Sensory-motor adaptation is usually conceived as an automatic process that maintains the calibration between motor plans and movement outcomes. Viewed as a mechanism that monitors disturbances and produces compensatory motor outputs, sensory-motor adaptation can be thought of as a filter. The first question one normally asks regarding filter performance is whether it is linear. We test homogeneity and additivity using a sinusoidal sensory-motor perturbation of reach endpoints (Landy & Hudson, VSS 2012). Methods: Subjects made center-out reaches on a tabletop with fixed starting point, and with target direction and distance chosen to fall randomly within an annulus centered on the start position. Feedback was shown on a frontoparallel display. During each reach, only the target was shown. Fingertip endpoint was shown (shifted) on reach completion. The amount of shift was either a single or the sum of two sinewaves (over trials), with a peak shift of never more than 6 mm. Homogeneity was tested by measuring the response to sinewave-perturbed endpoints following a single sinusoidal disturbance with amplitude A and, in a separate session, 2A. As a test of additivity, the adaptive response to two sinewaves (A and B, of different frequencies) measured separately was compared to the response to perturbation using their sum.
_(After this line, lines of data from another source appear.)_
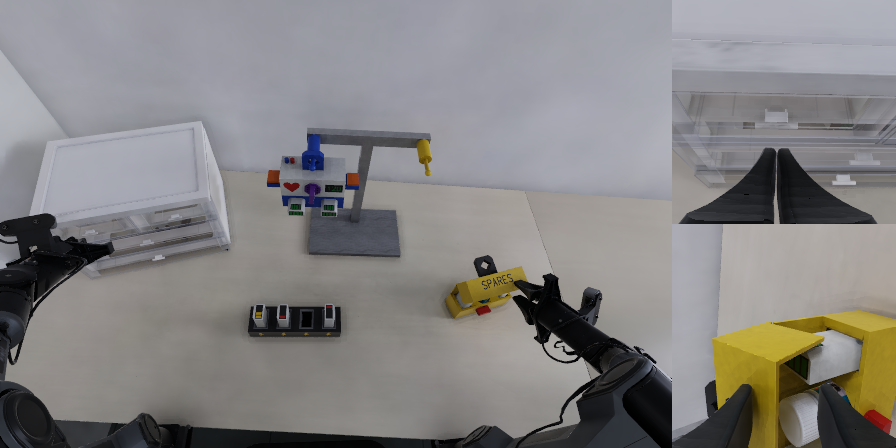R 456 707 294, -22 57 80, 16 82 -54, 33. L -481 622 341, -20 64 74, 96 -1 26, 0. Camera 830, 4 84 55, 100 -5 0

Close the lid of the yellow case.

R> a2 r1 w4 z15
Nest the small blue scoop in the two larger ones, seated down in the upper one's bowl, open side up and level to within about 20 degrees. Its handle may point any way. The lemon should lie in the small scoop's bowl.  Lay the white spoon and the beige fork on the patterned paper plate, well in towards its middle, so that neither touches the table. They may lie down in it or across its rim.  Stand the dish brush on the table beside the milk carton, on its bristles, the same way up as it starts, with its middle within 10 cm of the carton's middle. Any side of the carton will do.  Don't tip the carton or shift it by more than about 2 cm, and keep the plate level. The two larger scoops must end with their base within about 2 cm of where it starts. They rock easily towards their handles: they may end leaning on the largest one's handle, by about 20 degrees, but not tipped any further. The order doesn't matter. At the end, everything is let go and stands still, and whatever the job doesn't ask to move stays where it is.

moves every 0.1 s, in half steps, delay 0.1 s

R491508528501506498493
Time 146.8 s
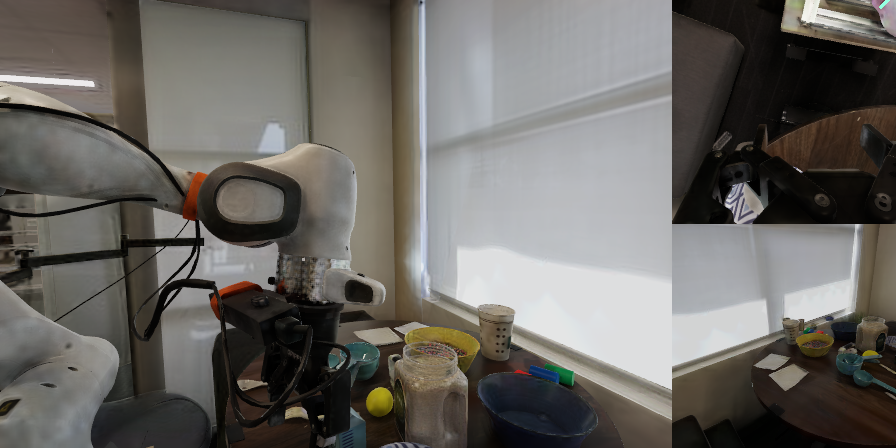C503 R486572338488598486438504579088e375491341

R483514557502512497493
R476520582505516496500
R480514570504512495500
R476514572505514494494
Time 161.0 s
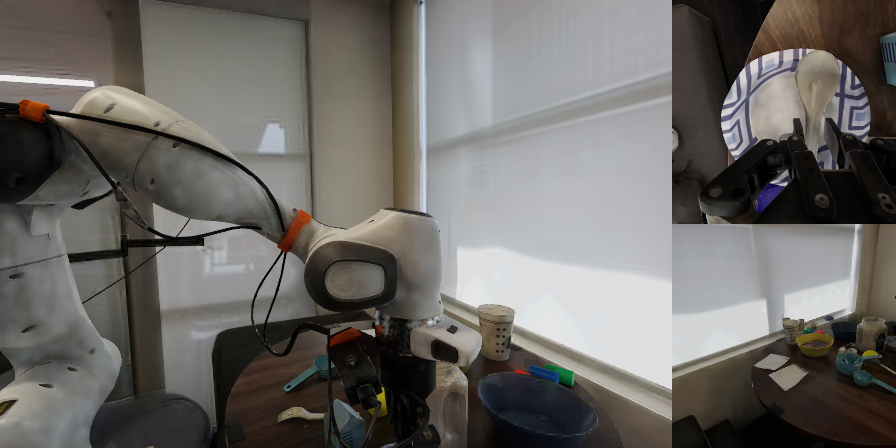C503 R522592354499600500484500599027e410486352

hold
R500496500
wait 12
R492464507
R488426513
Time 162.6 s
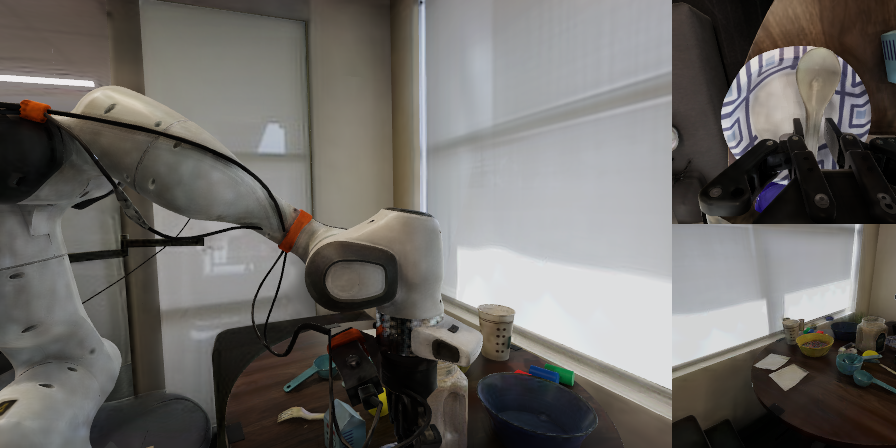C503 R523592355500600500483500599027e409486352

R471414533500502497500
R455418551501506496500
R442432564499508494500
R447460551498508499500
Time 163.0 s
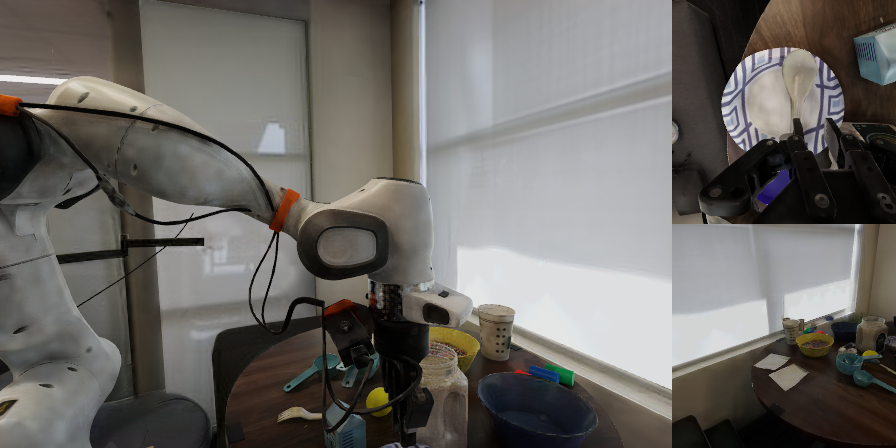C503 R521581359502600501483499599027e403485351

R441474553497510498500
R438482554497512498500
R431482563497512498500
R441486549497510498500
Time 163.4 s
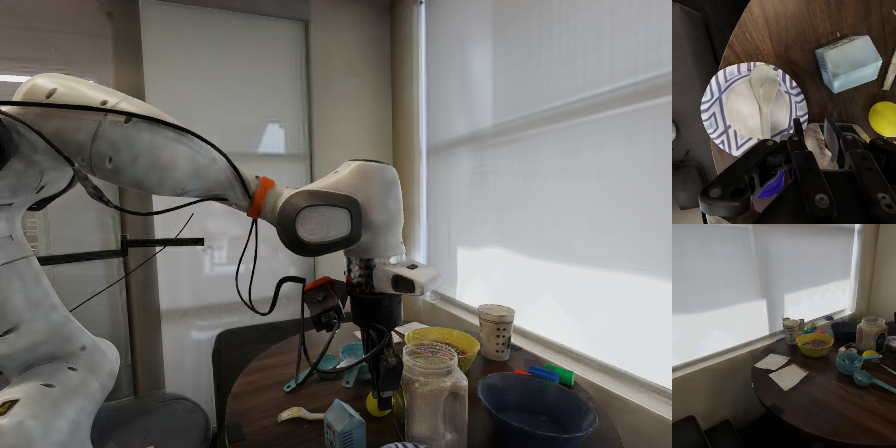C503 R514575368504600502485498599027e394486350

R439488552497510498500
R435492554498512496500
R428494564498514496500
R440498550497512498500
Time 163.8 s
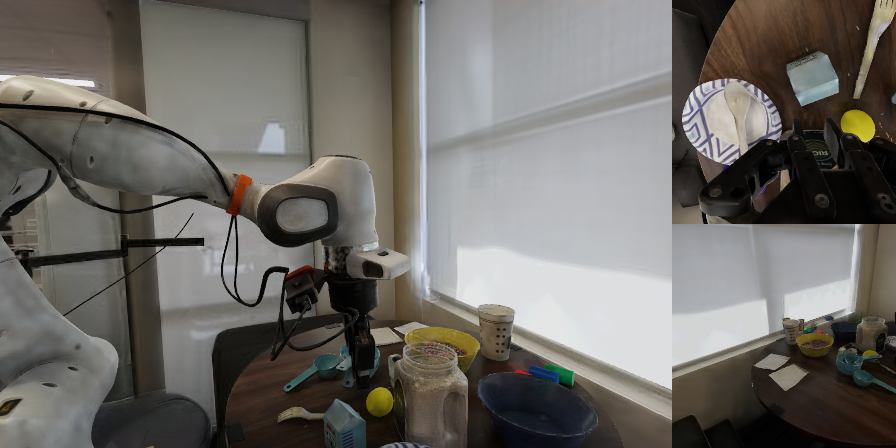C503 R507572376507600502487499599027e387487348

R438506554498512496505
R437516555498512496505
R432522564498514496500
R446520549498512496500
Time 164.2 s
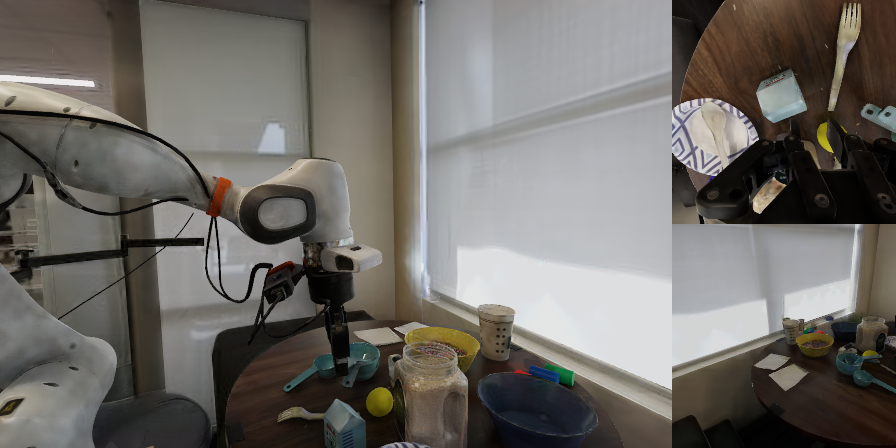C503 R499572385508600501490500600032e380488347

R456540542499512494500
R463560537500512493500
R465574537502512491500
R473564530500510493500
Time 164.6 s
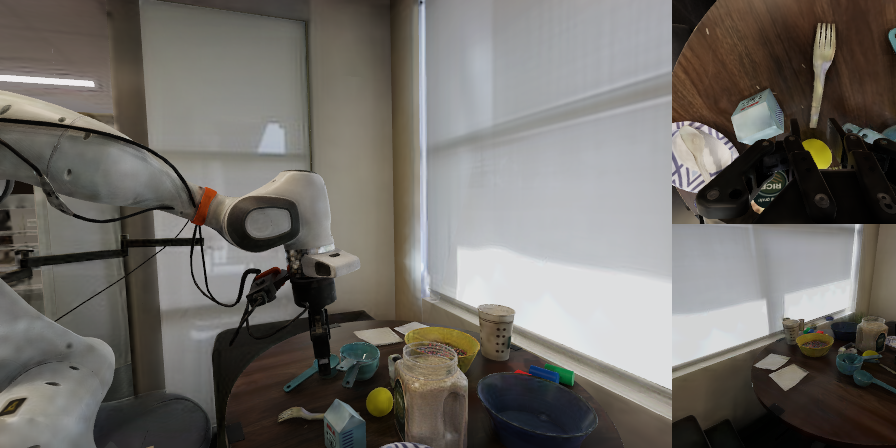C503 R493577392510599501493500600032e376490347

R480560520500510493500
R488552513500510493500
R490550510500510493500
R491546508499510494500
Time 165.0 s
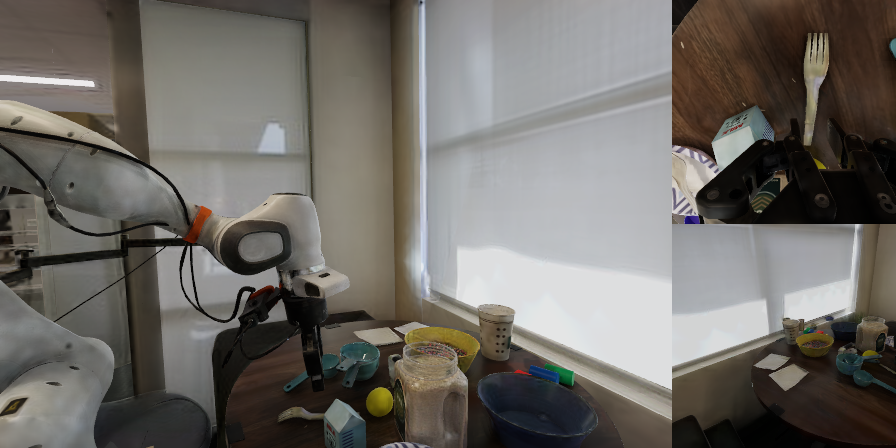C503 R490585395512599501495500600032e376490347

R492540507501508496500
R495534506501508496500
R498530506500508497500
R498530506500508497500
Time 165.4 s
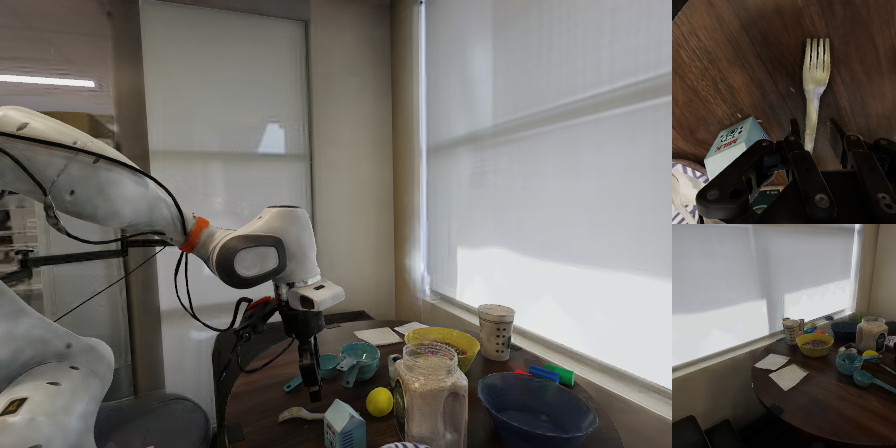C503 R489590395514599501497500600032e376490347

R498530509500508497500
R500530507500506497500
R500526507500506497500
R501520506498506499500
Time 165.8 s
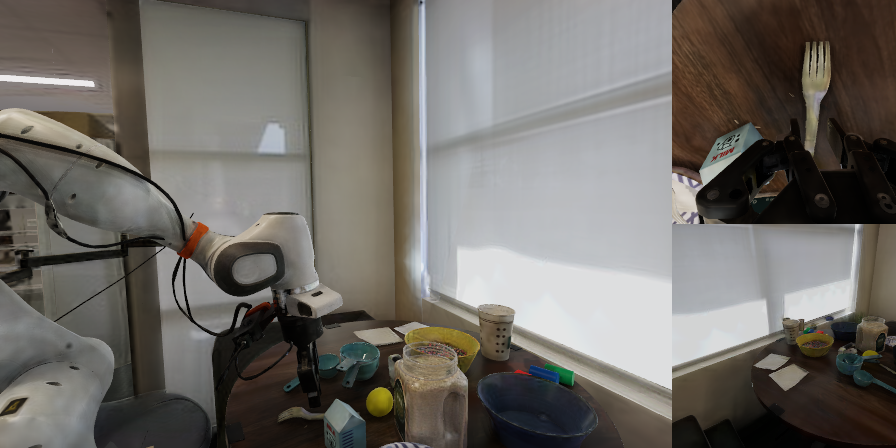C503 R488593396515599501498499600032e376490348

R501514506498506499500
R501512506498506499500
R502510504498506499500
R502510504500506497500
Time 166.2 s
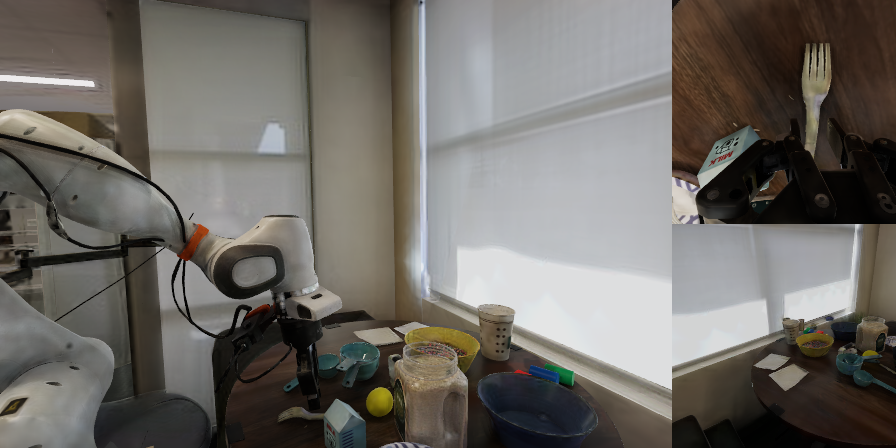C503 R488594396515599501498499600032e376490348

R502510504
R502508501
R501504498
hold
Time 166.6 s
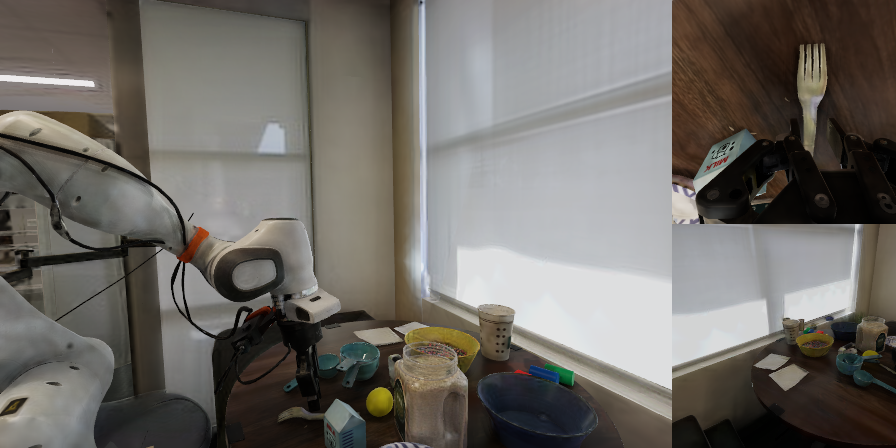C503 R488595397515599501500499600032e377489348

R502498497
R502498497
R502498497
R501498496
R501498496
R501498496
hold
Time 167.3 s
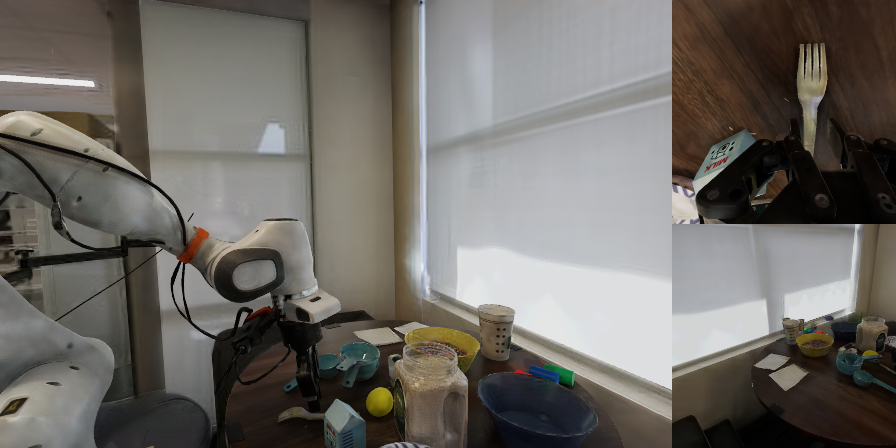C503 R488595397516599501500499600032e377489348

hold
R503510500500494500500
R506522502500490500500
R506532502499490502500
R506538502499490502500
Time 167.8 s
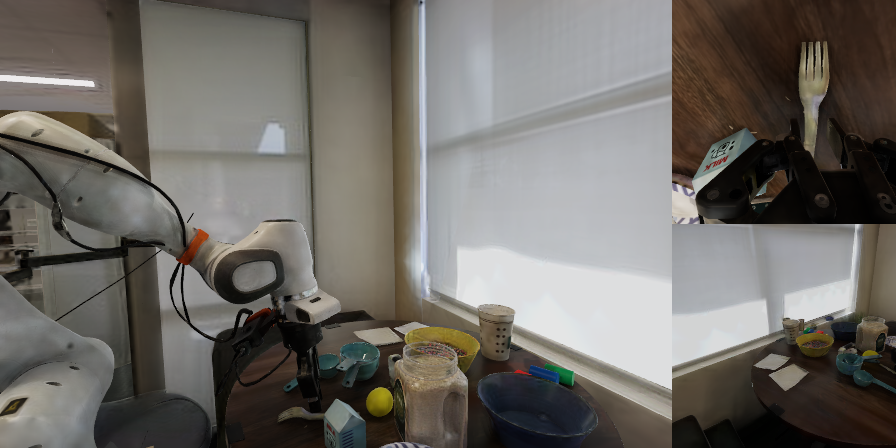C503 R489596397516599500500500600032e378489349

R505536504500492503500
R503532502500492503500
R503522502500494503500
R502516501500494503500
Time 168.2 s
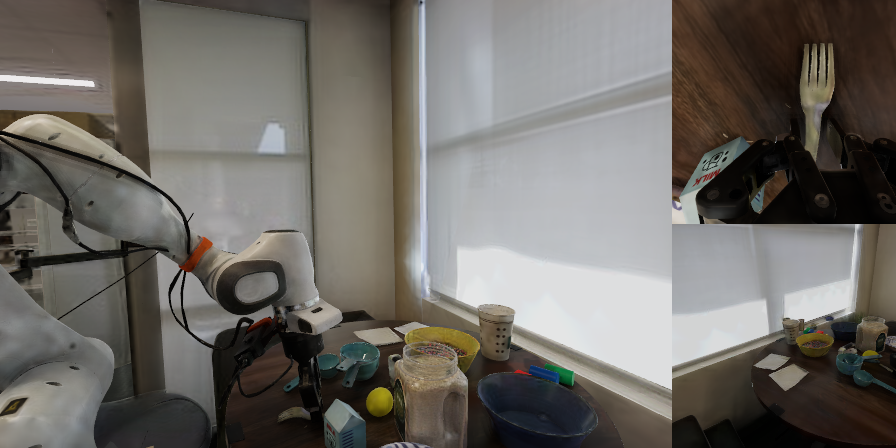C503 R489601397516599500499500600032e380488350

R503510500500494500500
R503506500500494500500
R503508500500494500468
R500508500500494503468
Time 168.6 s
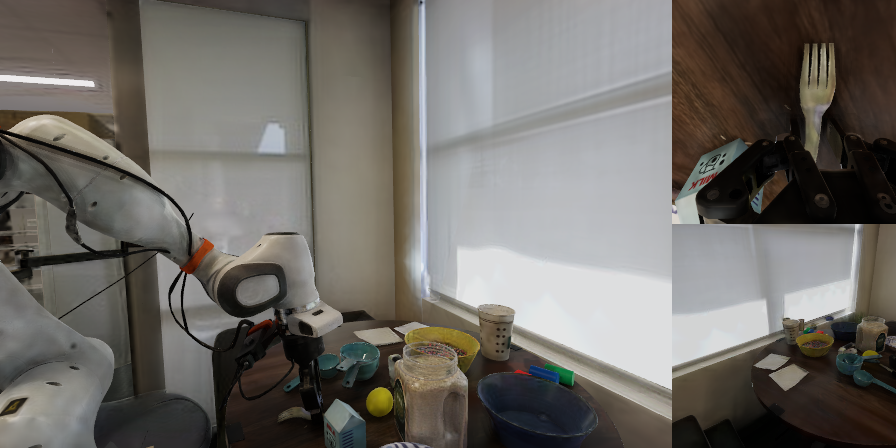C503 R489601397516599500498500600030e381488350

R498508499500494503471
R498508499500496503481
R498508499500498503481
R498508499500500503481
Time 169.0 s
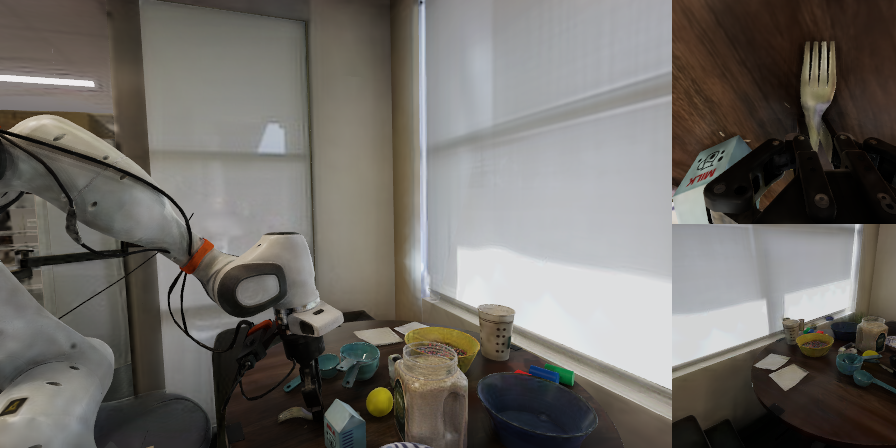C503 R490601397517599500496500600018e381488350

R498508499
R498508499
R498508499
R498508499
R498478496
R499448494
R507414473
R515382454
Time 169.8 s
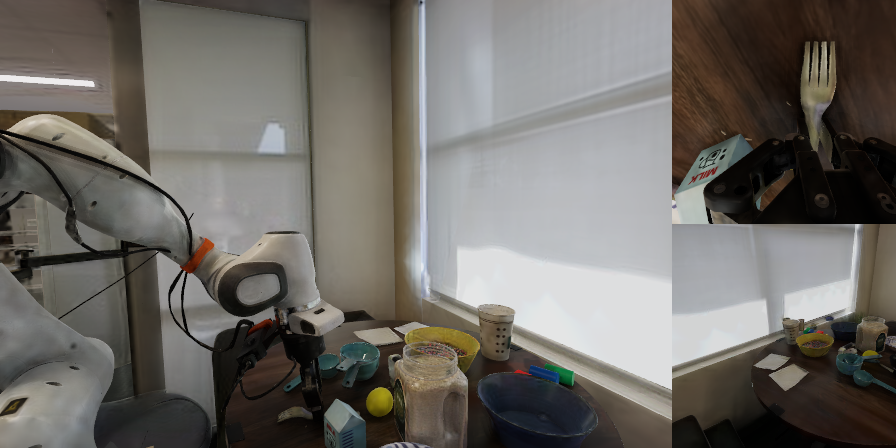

Results: The sensory-motor adaptive response to perturbations in (Cartesian) x- and y-dimensions are consistent with linearity, in that the response to A and B sinusoidal perturbations measured in isolation predict the adaptive response to the 2A and the A+B perturbations. By the same criteria, the polar gain dimension also displays linearity. However, the polar angle dimensions displays a small but statistically significant deviation from linearity in its phase response in the additivity condition: its response to the A+B perturbation lags differently than predicted by its response to the A and B perturbations applied separately.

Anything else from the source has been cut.